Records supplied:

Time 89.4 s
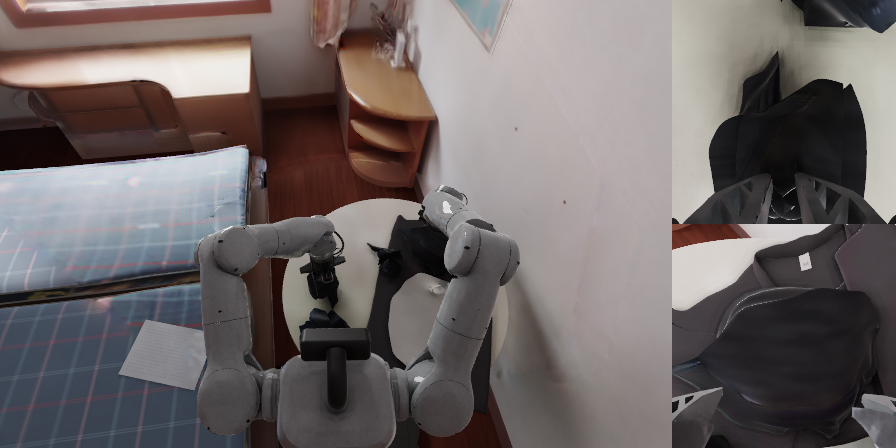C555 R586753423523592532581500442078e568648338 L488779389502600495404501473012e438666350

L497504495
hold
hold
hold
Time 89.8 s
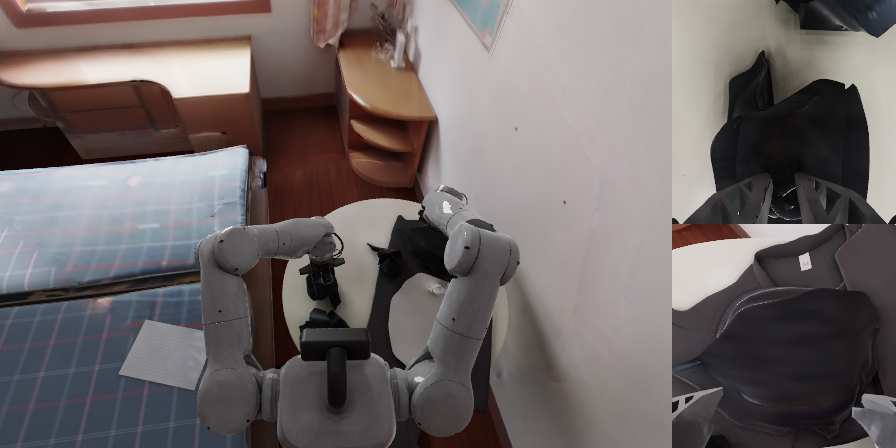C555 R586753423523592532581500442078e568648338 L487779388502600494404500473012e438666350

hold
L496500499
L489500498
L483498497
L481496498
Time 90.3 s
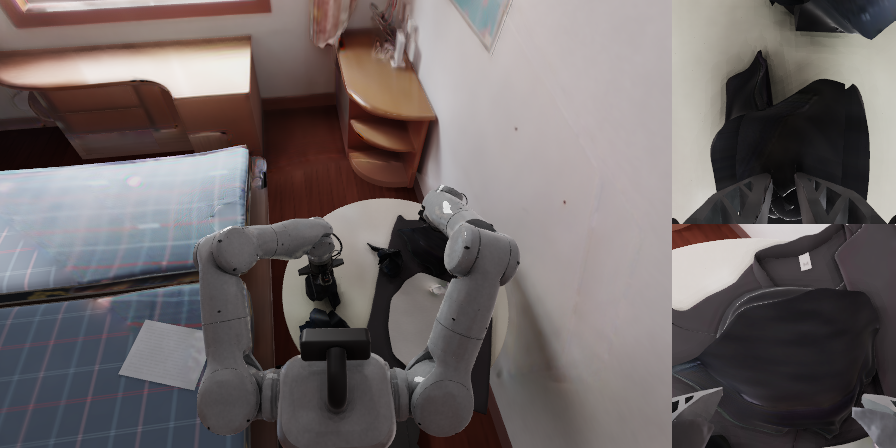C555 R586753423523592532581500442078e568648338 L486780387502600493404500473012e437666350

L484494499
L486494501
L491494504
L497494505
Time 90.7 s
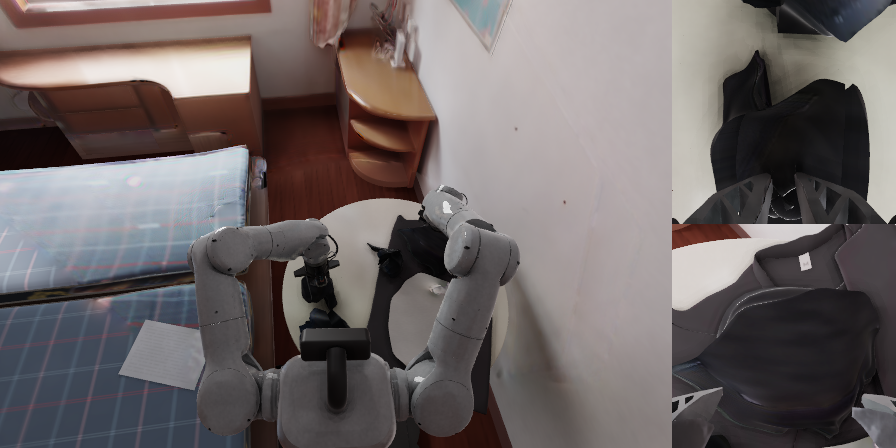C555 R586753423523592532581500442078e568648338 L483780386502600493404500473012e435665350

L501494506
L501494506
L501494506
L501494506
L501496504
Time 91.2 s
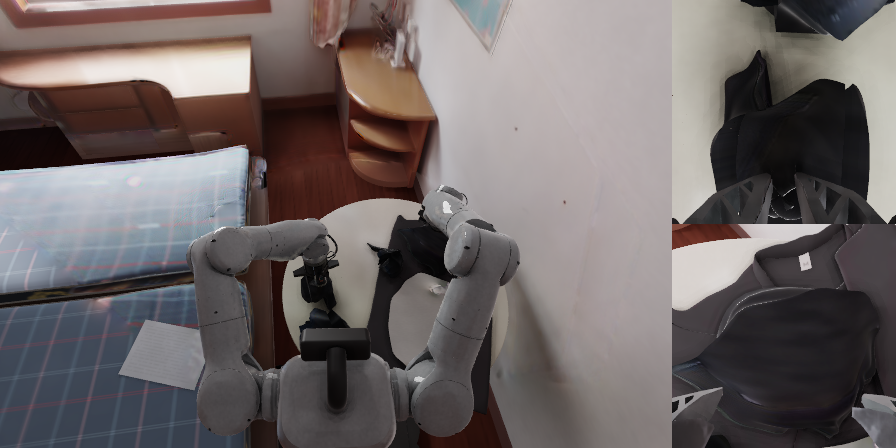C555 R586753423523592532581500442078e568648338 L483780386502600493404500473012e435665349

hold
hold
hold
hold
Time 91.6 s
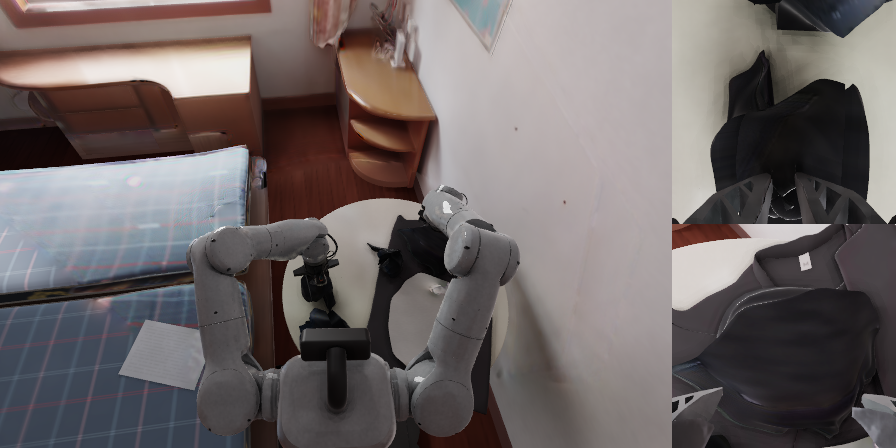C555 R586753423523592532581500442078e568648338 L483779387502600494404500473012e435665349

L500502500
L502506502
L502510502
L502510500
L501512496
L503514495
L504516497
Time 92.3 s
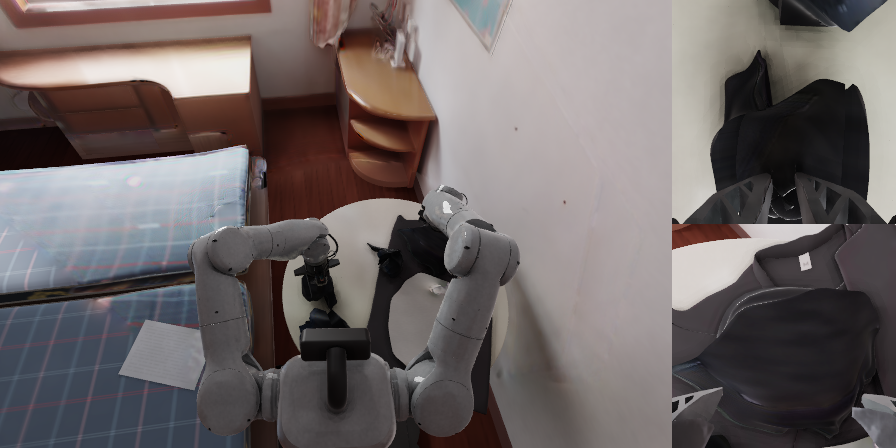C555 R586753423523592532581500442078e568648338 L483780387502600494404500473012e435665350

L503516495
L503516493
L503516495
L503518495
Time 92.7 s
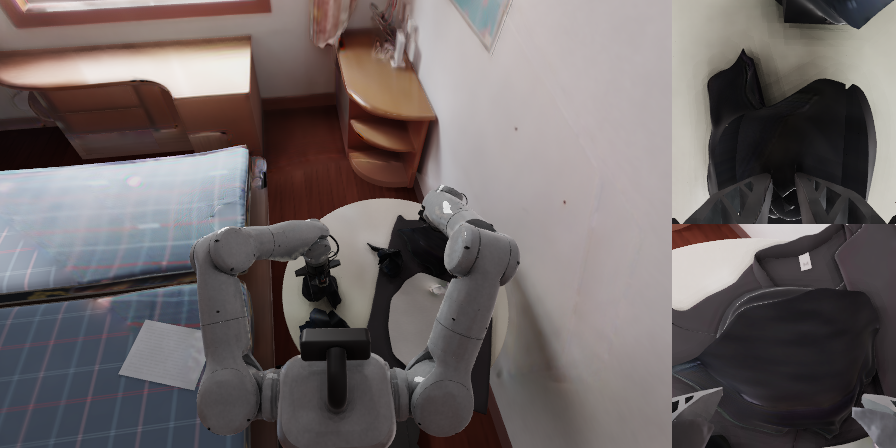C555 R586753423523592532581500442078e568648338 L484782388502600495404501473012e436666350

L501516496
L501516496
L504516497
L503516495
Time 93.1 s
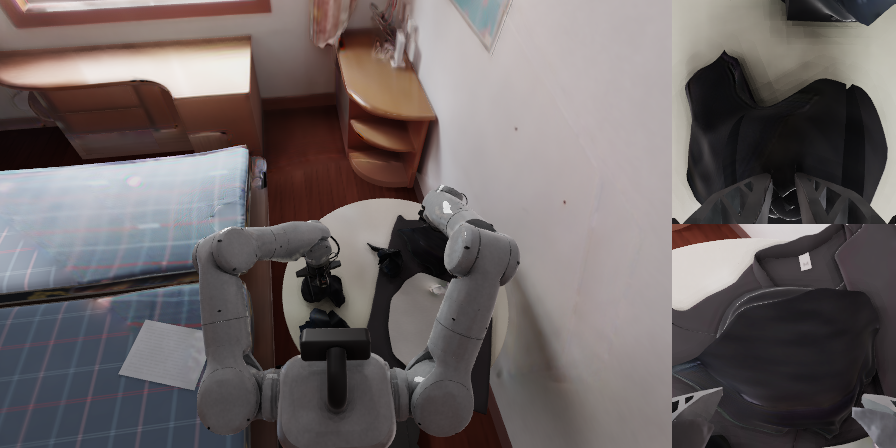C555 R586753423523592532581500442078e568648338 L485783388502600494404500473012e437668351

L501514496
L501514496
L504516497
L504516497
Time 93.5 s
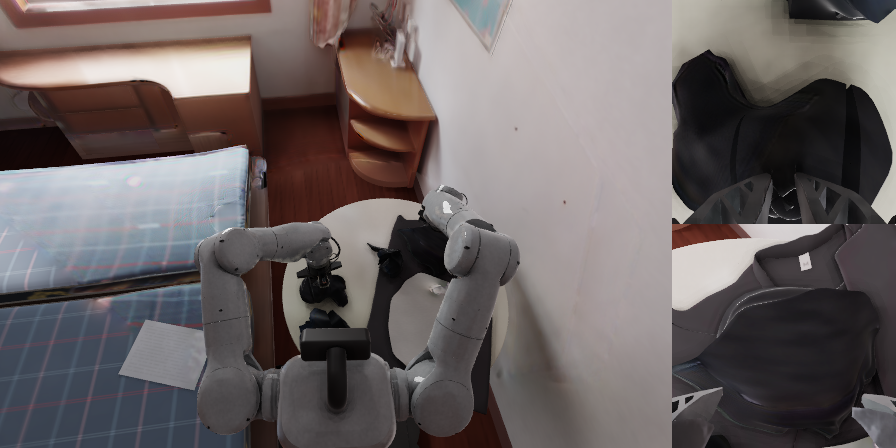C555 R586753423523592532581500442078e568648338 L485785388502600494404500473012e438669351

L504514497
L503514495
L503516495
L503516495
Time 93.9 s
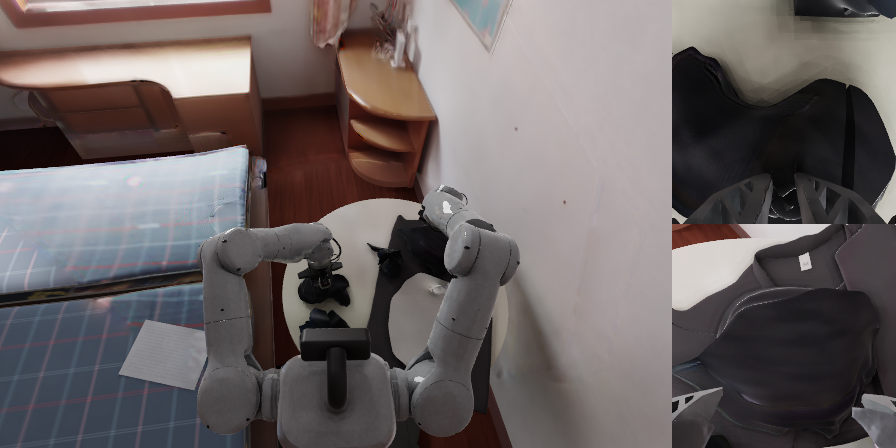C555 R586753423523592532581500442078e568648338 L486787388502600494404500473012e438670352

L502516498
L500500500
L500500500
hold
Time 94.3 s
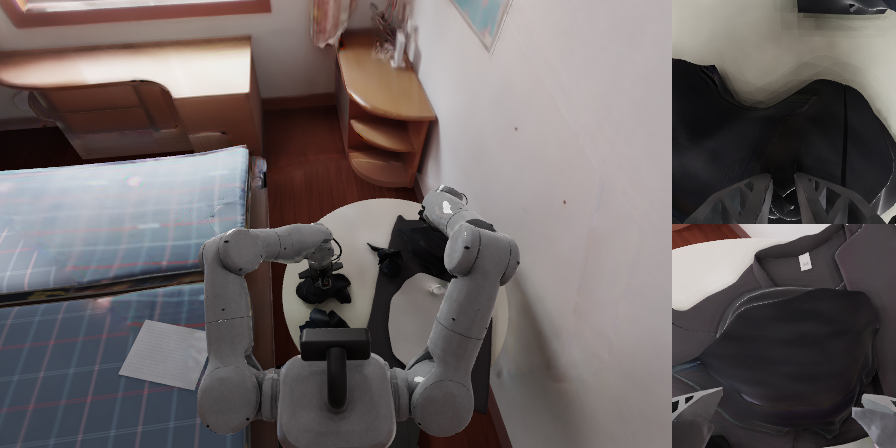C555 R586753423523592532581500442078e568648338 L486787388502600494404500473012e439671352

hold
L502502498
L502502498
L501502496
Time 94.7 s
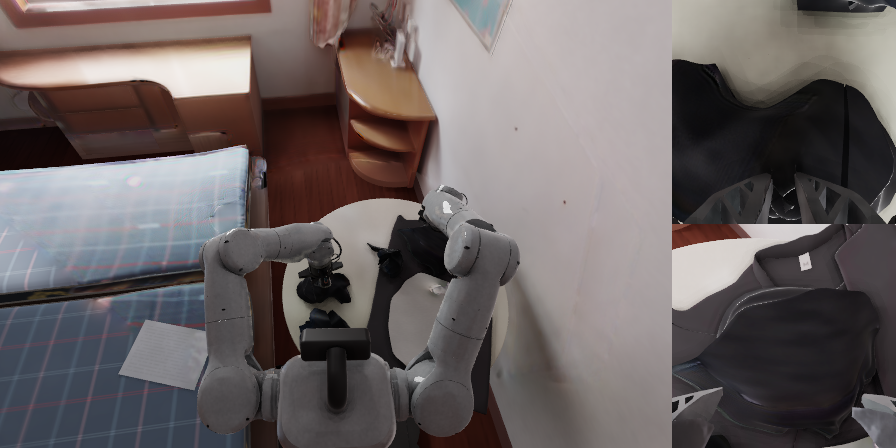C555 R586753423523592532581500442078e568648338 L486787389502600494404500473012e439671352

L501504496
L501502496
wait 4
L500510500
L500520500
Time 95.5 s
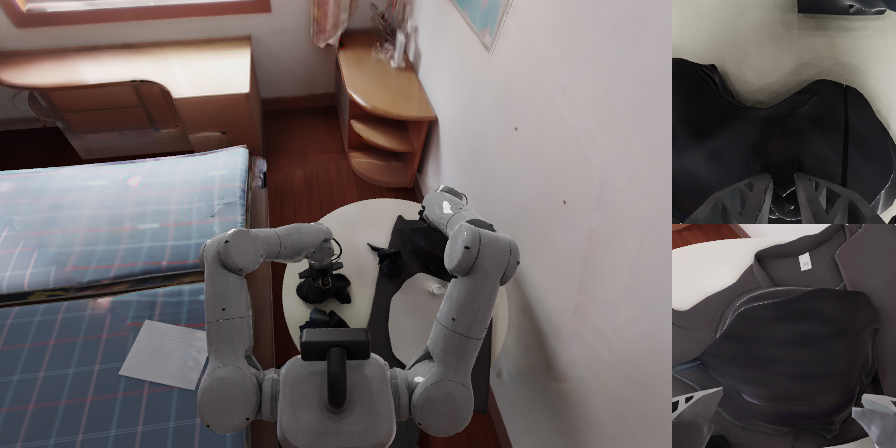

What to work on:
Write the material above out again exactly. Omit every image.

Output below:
Time 89.4 s
C555 R586753423523592532581500442078e568648338 L488779389502600495404501473012e438666350

L497504495
hold
hold
hold
Time 89.8 s
C555 R586753423523592532581500442078e568648338 L487779388502600494404500473012e438666350

hold
L496500499
L489500498
L483498497
L481496498
Time 90.3 s
C555 R586753423523592532581500442078e568648338 L486780387502600493404500473012e437666350

L484494499
L486494501
L491494504
L497494505
Time 90.7 s
C555 R586753423523592532581500442078e568648338 L483780386502600493404500473012e435665350

L501494506
L501494506
L501494506
L501494506
L501496504
Time 91.2 s
C555 R586753423523592532581500442078e568648338 L483780386502600493404500473012e435665349

hold
hold
hold
hold
Time 91.6 s
C555 R586753423523592532581500442078e568648338 L483779387502600494404500473012e435665349

L500502500
L502506502
L502510502
L502510500
L501512496
L503514495
L504516497
Time 92.3 s
C555 R586753423523592532581500442078e568648338 L483780387502600494404500473012e435665350

L503516495
L503516493
L503516495
L503518495
Time 92.7 s
C555 R586753423523592532581500442078e568648338 L484782388502600495404501473012e436666350

L501516496
L501516496
L504516497
L503516495
Time 93.1 s
C555 R586753423523592532581500442078e568648338 L485783388502600494404500473012e437668351

L501514496
L501514496
L504516497
L504516497
Time 93.5 s
C555 R586753423523592532581500442078e568648338 L485785388502600494404500473012e438669351

L504514497
L503514495
L503516495
L503516495
Time 93.9 s
C555 R586753423523592532581500442078e568648338 L486787388502600494404500473012e438670352

L502516498
L500500500
L500500500
hold
Time 94.3 s
C555 R586753423523592532581500442078e568648338 L486787388502600494404500473012e439671352

hold
L502502498
L502502498
L501502496
Time 94.7 s
C555 R586753423523592532581500442078e568648338 L486787389502600494404500473012e439671352

L501504496
L501502496
wait 4
L500510500
L500520500
Time 95.5 s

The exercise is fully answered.